However, the enforcement paths of these two federal agencies differ markedly. DOJ pursues all aspects of its enforcement actions in the federal court system. The FTC, on the other hand, only uses the federal district courts to seek injunctive relief, but otherwise follows its own internal administrative process that combines the investigatory, prosecutorial, adjudicative, and appellate functions within a single agency.
Whether a transaction is subjected to DOJ or FTC review is determined by a “clearance” process with no public visibility. To many, including entities in the health care industry—and, in particular, parties to hospital mergers that are now routinely “cleared” to the FTC (exemplified by two recently filed enforcement actions against hospitals in New Jersey and Utah)—this process appears to be arbitrary. It is also particularly daunting because the FTC has not lost an administrative action in over a quarter-century. Because of the one-sided nature and duration of these administrative proceedings, most enforcement actions brought against merging hospitals rise or fall at the injunctive relief stage. This process also appears to embolden the FTC into taking unprecedented actions, including the pursuit of enforcement remedies against parties to abandoned transactions.

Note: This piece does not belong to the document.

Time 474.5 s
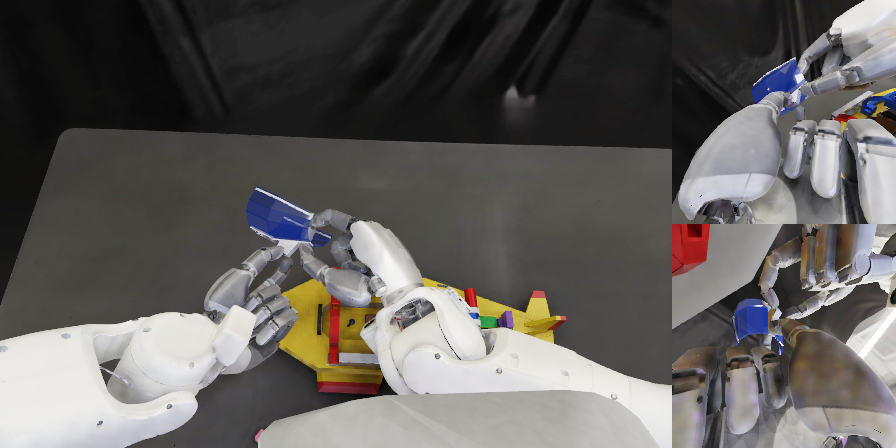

However, this may soon change. The Supreme Court of the United States has agreed to hear a case that raises a forceful constitutional challenge to the FTC’s structure and procedures. The Supreme Court recently agreed to combine the briefing schedule of this case with a similar case that successfully challenged the constitutionality of the administrative process of the Securities and Exchange Commission. The outcome of these cases may fundamentally alter the FTC’s enforcement process.